From Publishers Weekly
A pair of silver fangs with a long and frightening provenance serves as the catalyst for one man's transformation to a werewolf in this gripping tale. San Francisco psychologist and art collector Benjamin Byrd first comes across the fangs when he meets alluring Johanna Fisher, soon to become his lover, who introduces him to a renowned collector of curious artifacts. From the moment Byrd sets eyes on the fangs, he is mesmerized.
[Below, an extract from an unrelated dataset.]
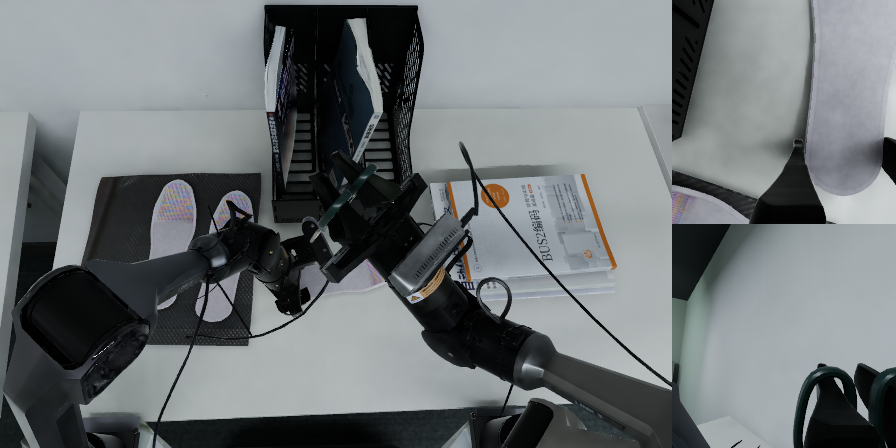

Recurring dreams of a beast "padding in the darkness" after him have haunted and terrified Byrd since childhood; once in possession of the fangs, however, he becomes utterly unafraid, waiting, "as though for an old friend," for the beast to find him. And find him it does. Awaking from his dreams of the beast, Byrd is not in his bed but on his back lawn, shivering and afraid and yet, somehow, keenly alive, deliciously sated. Only when he starts to fear that he may harm Johanna in this altered state does Byrd begin to regret his terrible new power. But Johanna has secrets of her own, secrets that her lover cannot begin to imagine. Cadnum, an award-winning poet, spins lyrical prose. Lushly plotted and suspensefully told, this is genre storytelling at its finest.
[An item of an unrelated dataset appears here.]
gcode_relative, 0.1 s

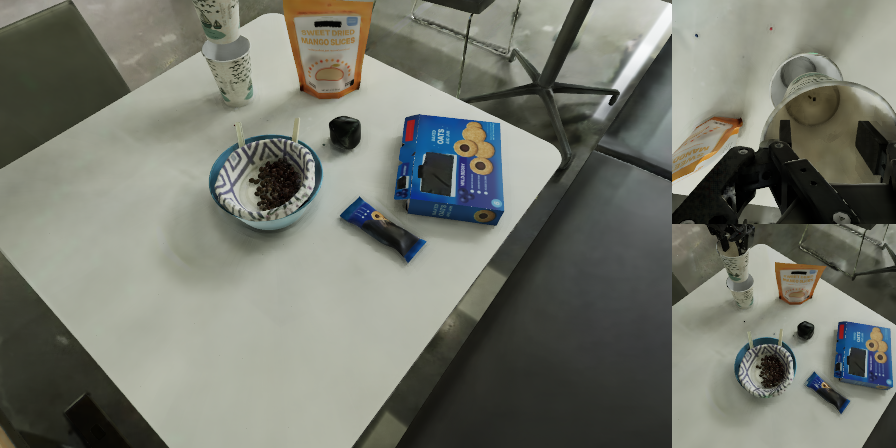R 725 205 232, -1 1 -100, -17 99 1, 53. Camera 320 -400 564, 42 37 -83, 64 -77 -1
Copyright 1991 Reed Business Information, Inc.
From Library Journal
Psychologist and artifact collector Benjamin Byrd, plagued by dreams of running at night, acquires a set of fangs that enables him to change into a wolf-like creature. This bare plotline cannot do justice to Cadnum's beautifully crafted and altogether fascinating novel of werewolves and their struggle for survival in a world that seeks to destroy them. As Byrd's metamorphoses recur, Cadnum ( Sleepwalk er, LJ 2/15/91) explores his character's psyche as man and beast with prose that demands savoring, even as it hurtles the reader toward a series of suspenseful climaxes. Like Anne Rice's vampire novels, Cadnum reforms a hackneyed theme into something magical and memorable. Highly recommended for popular fiction collections. Another recent novel with a similar theme is Dennis Danvers's Wilderness, LJ 3/15/91.--Ed.